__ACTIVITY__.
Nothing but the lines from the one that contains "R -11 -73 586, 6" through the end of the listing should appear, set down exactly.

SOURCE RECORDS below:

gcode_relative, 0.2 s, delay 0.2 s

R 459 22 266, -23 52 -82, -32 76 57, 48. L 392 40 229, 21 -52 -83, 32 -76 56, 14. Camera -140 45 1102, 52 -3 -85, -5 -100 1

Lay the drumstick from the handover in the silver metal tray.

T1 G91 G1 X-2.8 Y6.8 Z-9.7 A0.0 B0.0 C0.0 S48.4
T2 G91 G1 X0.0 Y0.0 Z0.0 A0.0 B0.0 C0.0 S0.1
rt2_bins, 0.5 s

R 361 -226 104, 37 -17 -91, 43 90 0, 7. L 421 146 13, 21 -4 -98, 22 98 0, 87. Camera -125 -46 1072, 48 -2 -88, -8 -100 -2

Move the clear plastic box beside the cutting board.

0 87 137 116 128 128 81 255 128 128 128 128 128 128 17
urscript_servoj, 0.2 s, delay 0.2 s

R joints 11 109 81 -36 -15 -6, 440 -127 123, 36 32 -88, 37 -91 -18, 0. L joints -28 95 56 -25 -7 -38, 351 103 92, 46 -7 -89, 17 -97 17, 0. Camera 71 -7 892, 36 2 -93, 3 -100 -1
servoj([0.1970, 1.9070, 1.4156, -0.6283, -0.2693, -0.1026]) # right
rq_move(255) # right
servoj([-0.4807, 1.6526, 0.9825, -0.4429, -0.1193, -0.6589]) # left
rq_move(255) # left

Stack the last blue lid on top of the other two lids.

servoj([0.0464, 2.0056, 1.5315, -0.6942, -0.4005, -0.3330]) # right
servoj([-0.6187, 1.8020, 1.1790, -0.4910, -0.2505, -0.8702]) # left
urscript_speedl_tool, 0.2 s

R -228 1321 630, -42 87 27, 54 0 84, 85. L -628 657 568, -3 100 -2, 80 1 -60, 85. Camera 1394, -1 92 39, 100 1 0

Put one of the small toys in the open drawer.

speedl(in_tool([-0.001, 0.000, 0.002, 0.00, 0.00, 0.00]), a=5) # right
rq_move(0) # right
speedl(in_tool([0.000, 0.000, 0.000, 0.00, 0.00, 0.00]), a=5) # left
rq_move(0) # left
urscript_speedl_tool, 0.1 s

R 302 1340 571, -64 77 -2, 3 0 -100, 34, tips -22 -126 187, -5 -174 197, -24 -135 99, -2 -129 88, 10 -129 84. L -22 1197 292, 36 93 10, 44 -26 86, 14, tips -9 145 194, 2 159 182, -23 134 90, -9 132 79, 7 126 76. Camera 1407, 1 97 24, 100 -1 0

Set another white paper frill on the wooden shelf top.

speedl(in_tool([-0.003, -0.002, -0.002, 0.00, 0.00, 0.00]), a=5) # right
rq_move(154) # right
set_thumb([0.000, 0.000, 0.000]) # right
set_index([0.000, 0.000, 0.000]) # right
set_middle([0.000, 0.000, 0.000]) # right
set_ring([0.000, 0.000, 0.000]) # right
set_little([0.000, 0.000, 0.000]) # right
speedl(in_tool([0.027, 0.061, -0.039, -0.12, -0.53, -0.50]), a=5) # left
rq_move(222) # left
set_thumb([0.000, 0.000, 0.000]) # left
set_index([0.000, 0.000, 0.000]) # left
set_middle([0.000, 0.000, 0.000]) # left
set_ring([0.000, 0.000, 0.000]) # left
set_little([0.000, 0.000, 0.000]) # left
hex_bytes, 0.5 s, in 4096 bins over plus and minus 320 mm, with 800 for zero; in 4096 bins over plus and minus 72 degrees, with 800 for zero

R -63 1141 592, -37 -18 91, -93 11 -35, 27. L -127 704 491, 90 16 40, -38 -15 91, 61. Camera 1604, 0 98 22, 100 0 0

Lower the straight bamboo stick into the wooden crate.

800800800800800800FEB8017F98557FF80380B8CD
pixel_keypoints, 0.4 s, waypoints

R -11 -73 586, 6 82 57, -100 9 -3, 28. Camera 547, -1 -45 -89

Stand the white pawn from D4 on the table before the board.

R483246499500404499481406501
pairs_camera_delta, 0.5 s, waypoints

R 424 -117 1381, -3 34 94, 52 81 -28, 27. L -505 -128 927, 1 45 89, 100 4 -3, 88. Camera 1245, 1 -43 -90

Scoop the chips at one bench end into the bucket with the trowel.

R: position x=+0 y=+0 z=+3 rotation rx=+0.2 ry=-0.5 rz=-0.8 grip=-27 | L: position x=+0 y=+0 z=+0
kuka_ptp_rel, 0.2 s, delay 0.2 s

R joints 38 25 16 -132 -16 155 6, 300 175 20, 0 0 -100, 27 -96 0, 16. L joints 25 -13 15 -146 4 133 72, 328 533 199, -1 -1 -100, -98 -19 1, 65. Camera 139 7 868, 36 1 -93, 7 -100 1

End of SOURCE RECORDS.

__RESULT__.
R -11 -73 586, 6 82 57, -100 9 -3, 28. Camera 547, -1 -45 -89

Stand the white pawn from D4 on the table before the board.

R483246499500404499481406501
pairs_camera_delta, 0.5 s, waypoints

R 424 -117 1381, -3 34 94, 52 81 -28, 27. L -505 -128 927, 1 45 89, 100 4 -3, 88. Camera 1245, 1 -43 -90

Scoop the chips at one bench end into the bucket with the trowel.

R: position x=+0 y=+0 z=+3 rotation rx=+0.2 ry=-0.5 rz=-0.8 grip=-27 | L: position x=+0 y=+0 z=+0
kuka_ptp_rel, 0.2 s, delay 0.2 s

R joints 38 25 16 -132 -16 155 6, 300 175 20, 0 0 -100, 27 -96 0, 16. L joints 25 -13 15 -146 4 133 72, 328 533 199, -1 -1 -100, -98 -19 1, 65. Camera 139 7 868, 36 1 -93, 7 -100 1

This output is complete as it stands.